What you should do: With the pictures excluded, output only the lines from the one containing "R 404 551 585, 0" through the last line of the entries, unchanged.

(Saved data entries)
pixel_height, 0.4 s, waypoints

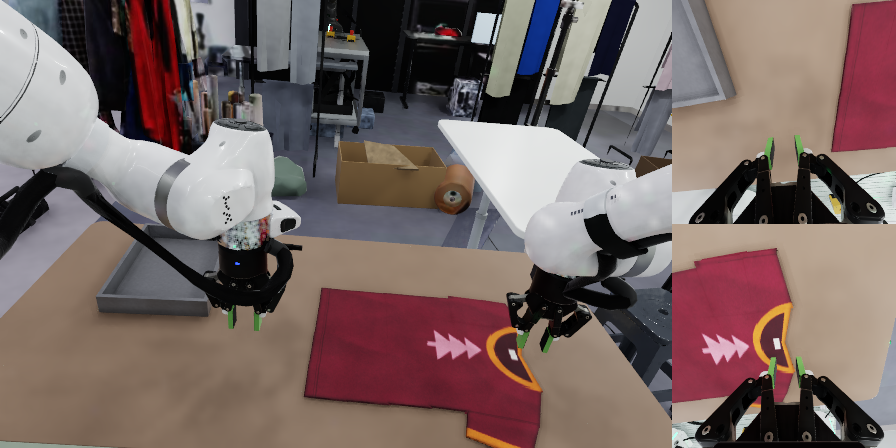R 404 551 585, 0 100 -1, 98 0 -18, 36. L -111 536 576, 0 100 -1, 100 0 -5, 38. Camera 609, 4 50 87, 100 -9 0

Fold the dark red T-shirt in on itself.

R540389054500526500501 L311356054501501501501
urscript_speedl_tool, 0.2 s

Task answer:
R 404 551 585, 0 100 -1, 98 0 -18, 36. L -111 536 576, 0 100 -1, 100 0 -5, 38. Camera 609, 4 50 87, 100 -9 0

Fold the dark red T-shirt in on itself.

R540389054500526500501 L311356054501501501501
urscript_speedl_tool, 0.2 s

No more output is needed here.